Posted on 25/08/2011 by  EmmaD


Noel Streatfeild had a "bus test" for whether she'd developed her characters well and deeply enough: if you saw the family on a bus, would you recognise them? (If you're a Streatfeild fan that's a great site, by the way). It's obvious what the central characters - the ones Forster called round characters - in your novel need, even if it's not so obvious how to set about it. But what about flat characters? What if the world you're working with has a huge number of peripheral characters? How do you bring a bit of life to them, make us believe in them, without without sinking the novel?
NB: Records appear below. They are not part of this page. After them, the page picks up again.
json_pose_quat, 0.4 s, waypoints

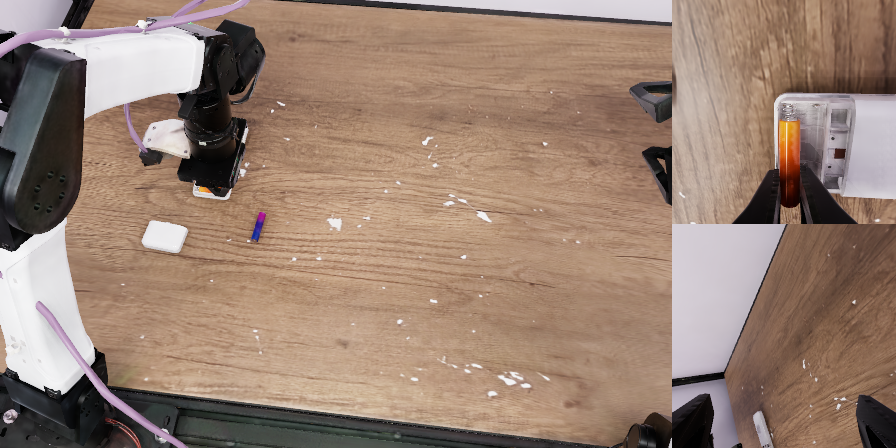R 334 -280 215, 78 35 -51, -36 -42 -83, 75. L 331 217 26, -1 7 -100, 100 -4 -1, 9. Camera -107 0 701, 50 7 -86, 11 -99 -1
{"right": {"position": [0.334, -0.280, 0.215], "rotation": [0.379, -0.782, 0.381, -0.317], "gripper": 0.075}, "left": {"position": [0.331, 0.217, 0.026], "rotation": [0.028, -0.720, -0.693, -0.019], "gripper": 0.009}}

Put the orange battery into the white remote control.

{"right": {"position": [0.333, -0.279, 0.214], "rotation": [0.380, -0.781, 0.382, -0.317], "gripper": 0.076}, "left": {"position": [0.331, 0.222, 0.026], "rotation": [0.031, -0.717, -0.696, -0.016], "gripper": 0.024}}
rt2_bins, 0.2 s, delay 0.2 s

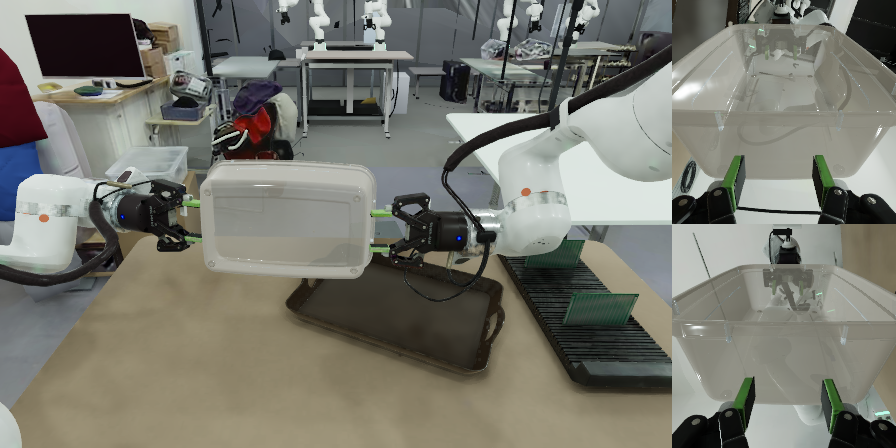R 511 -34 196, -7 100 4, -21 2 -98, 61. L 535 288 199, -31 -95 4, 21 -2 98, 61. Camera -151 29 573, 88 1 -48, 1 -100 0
It's most obvious at the beginning, when a reader is working out how this novel works. There are lots of ways a novel can work, but it won't work at all if the reader isn't shown how to read it. And we hold on to what we know about this character so far if we think it'll matter later. And, roughly, we need our expectations to be fulfilled: the proportion of how much we know should roughly be rewarded by how important they are in the story. Well, never say always: Zadie Smith started White Teeth with a suicide by someone who was fundamentally not important in the novel: what was important was the world that body plummeted through, and what happened next.I do know people for whom that was supremely irritating, and others for whom it was just right for Smith's project in the novel, which is full of the apparent superfluities and redundancies of the modern urban world. You pays your literary money and you takes your choice.

But it's also important to realise that while the amount of detail you spend on a character is one clue for the reader, the amount of depth you give is a different kind of clue, and you need to know what you're doing with each.